I need answer to the following question.

1. Explain the rule of 72. Assuming an interest rate of 7% how long will it take you to double your money? How long at 12%? Why does a longer term loan or investment carry a higher interest rate?

2. Assuming you have negotiated the factors that can be negotiated, does it make more sense to lease or buy your $30,000 personal car over 48 months given the following factors :

Lease: Security payment (from your cash or trade in) of $2,500, total monthly payments of $23,000, end of lease payment of $1,000

Buy: Down payment of $2,500, interest rate of 6.5%, money factor from p.98, estimated car value at end of loan of $13,000

Explanation / Answer

Answer for point no.1:

Rule of 72 gives the time within which the amount invested gets doubled. This is arrived by dividing 72 with the rate of interest.

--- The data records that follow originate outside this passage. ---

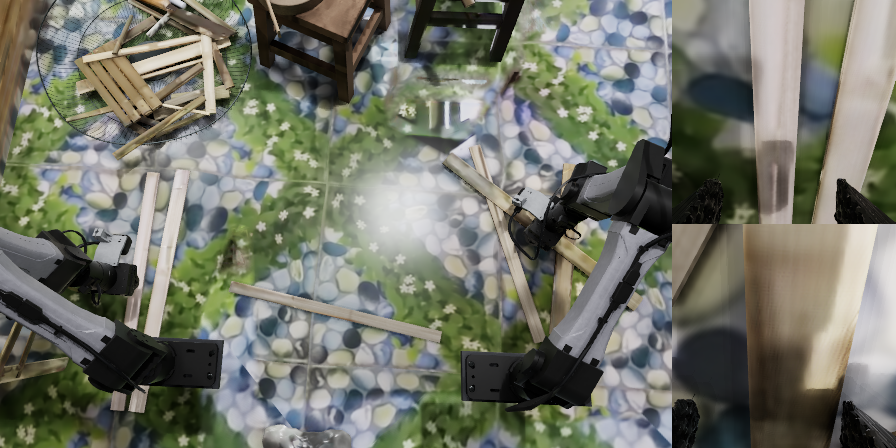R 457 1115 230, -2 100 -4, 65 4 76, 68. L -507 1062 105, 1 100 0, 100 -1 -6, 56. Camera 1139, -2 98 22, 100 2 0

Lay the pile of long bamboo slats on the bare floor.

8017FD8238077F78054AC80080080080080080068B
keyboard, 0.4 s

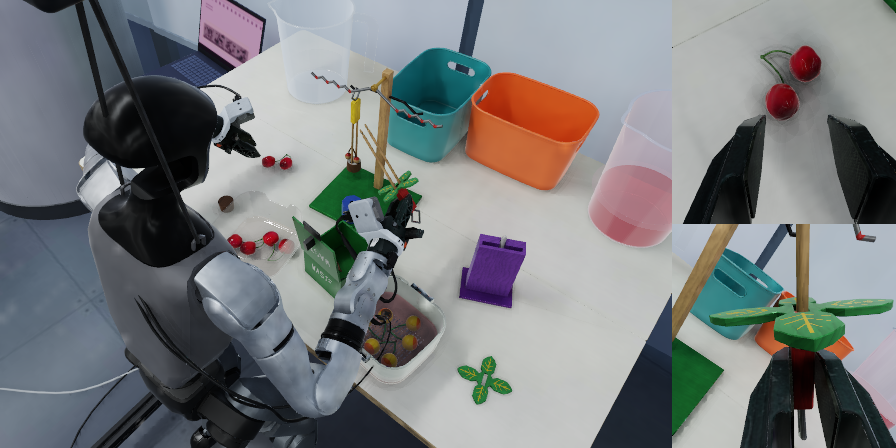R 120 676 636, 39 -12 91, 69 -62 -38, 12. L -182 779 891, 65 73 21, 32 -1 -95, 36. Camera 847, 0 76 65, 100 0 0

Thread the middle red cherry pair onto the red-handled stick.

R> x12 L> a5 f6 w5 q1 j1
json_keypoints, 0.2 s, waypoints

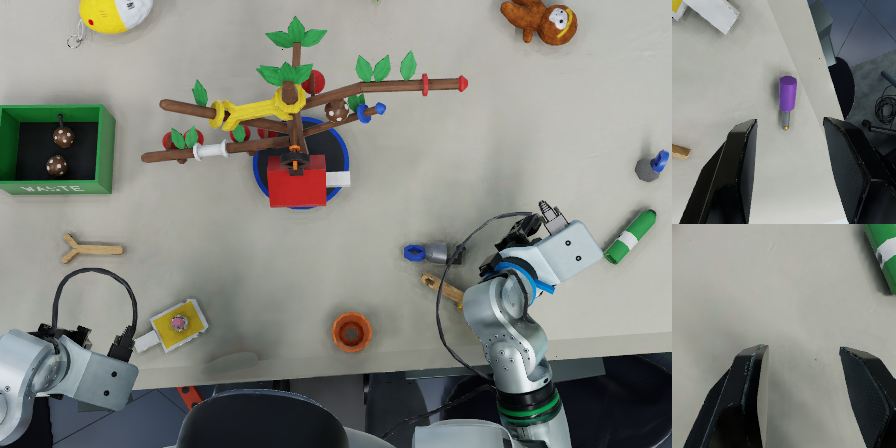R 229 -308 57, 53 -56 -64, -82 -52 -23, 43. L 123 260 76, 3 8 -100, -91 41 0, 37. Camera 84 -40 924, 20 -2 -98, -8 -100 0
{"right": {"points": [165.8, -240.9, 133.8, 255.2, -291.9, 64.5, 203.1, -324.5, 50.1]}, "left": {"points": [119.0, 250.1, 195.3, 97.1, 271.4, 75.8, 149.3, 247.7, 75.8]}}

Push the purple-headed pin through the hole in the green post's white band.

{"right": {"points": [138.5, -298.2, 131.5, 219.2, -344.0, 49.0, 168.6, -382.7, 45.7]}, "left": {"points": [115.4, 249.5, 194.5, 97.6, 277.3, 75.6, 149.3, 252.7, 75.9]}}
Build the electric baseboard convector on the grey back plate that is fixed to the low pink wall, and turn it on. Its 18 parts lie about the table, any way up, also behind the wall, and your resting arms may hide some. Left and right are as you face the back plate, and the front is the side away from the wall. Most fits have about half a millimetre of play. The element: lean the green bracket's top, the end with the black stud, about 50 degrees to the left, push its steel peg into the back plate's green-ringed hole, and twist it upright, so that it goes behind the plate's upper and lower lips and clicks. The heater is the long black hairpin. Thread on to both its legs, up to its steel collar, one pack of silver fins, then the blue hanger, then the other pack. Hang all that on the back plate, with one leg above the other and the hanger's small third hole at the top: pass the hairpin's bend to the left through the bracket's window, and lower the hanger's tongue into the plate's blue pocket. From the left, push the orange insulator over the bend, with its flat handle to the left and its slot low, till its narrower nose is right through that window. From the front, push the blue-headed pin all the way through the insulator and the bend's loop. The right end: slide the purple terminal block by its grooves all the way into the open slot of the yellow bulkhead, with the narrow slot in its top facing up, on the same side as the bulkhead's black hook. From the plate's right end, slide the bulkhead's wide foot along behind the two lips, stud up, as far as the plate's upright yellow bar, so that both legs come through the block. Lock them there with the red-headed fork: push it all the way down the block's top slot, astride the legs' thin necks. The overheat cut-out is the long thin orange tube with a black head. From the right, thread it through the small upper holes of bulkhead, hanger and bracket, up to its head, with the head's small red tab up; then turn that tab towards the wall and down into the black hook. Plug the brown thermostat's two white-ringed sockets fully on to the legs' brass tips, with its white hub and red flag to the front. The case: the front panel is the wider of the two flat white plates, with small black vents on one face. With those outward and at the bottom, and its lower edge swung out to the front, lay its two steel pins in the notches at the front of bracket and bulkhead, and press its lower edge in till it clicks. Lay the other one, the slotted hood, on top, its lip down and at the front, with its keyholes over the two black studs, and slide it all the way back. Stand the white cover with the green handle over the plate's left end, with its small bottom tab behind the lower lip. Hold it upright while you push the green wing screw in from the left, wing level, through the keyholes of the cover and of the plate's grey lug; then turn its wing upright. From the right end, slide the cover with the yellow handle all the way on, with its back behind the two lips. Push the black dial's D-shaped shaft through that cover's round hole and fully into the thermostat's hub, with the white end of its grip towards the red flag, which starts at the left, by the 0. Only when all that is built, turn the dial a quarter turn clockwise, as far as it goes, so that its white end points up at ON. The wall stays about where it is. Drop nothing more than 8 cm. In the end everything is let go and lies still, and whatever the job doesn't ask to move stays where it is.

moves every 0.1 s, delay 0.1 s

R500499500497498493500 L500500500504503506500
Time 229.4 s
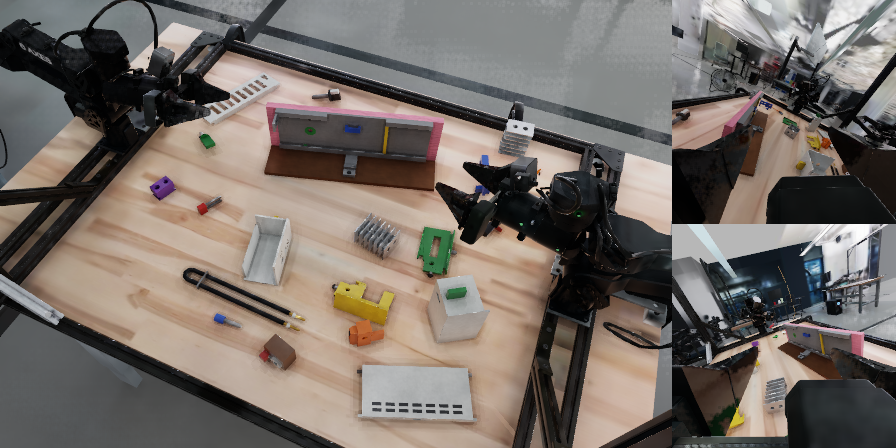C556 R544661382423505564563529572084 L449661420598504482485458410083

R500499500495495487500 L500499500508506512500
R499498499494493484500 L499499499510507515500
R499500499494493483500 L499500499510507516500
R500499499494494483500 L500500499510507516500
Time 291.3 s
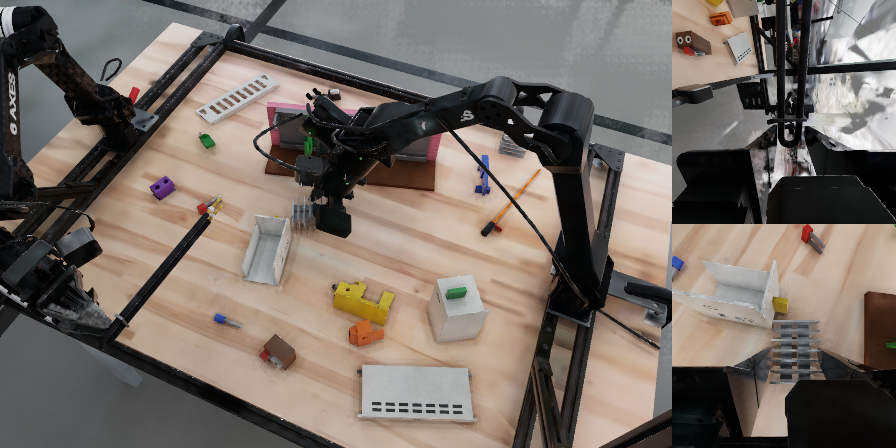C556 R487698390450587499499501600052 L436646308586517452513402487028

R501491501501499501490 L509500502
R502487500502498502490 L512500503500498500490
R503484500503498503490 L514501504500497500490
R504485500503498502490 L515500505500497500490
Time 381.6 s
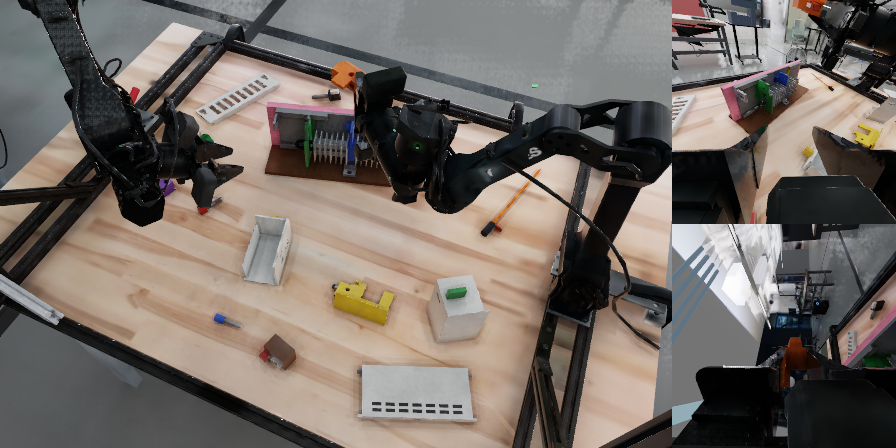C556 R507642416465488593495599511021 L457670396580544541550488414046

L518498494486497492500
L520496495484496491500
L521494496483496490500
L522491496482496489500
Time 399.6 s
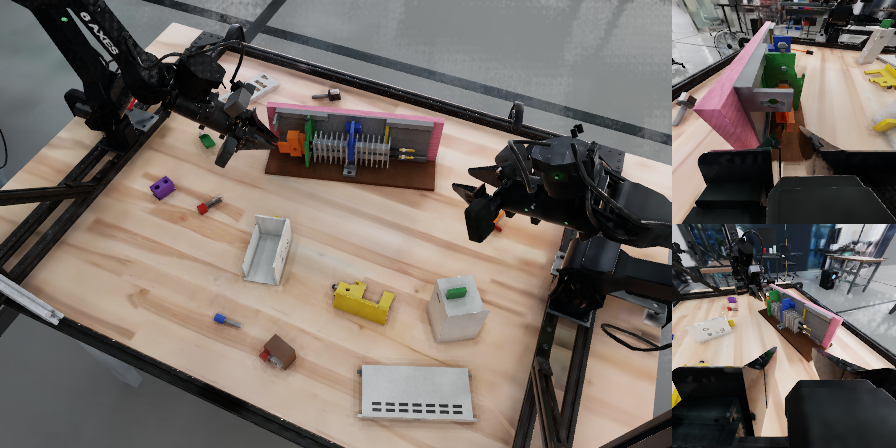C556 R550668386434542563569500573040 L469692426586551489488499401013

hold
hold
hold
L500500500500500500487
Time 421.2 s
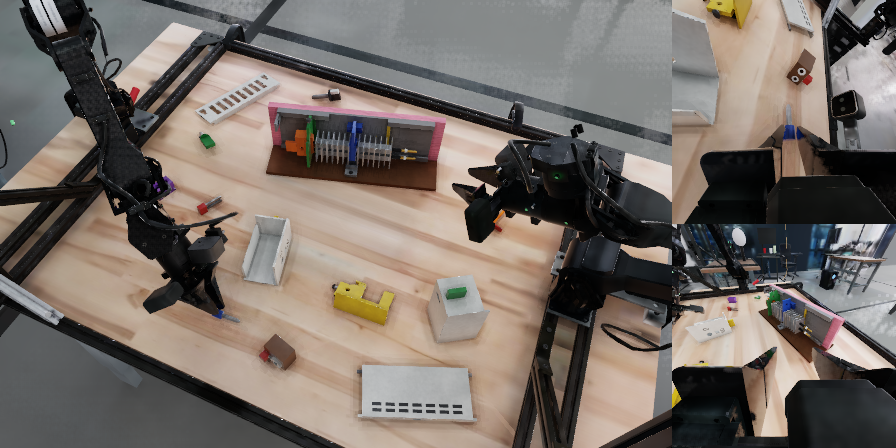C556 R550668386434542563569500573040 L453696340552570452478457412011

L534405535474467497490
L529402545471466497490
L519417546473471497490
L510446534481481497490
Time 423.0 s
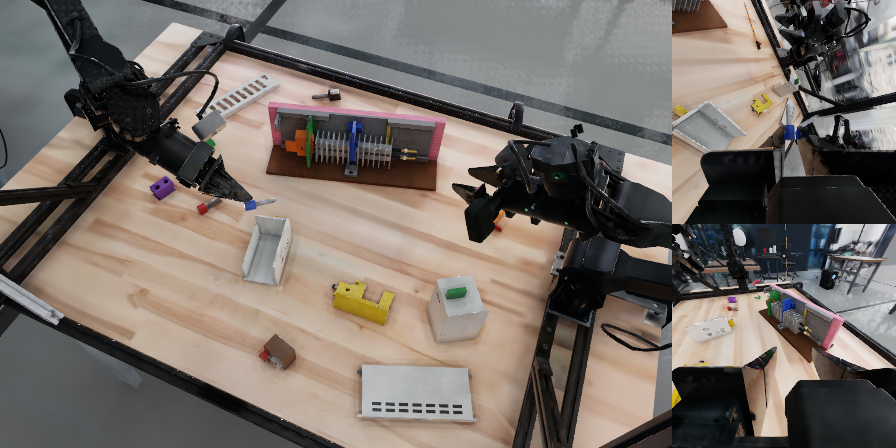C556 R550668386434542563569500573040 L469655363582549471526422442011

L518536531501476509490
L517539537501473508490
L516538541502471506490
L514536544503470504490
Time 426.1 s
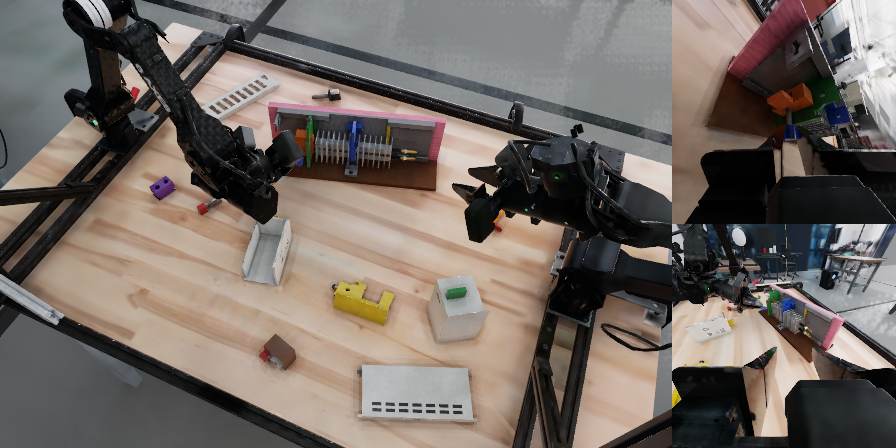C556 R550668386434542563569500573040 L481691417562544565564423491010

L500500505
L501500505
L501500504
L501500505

Given interest rate of 7%, it would take 72/7 = 10.29 i.e, 10years 4 months approximately, for the amount to get doubled.

Given interest rate of 12%, it would take 72/12 =6 years approximately for the amount to get doubled.

Long tem loan or investment carry a higher rate of interest is the risk non repayment is more. As risk is directly proportionate to return, the higher the risk, higher the return.

Answer for questionno 2:

Cash outflow on account of lease:

Security payment + Total montly payments+End of lease payment

=$2,500+$23,000+$1,000

=$26,500.

Cash ouflow if the car is bought:

Down payment+instalment *48 - Car value at the end of the loan

=$2,500+PMT(6.5%/12,48,27,500) *48 - $13,000

=$2,500+$652.16 *48 -$13,000

=$2,500 +$31303.68 -$13,000

=$20,803.68

As the cash outflow is more in the case of lease, it makes more sense to buy the car.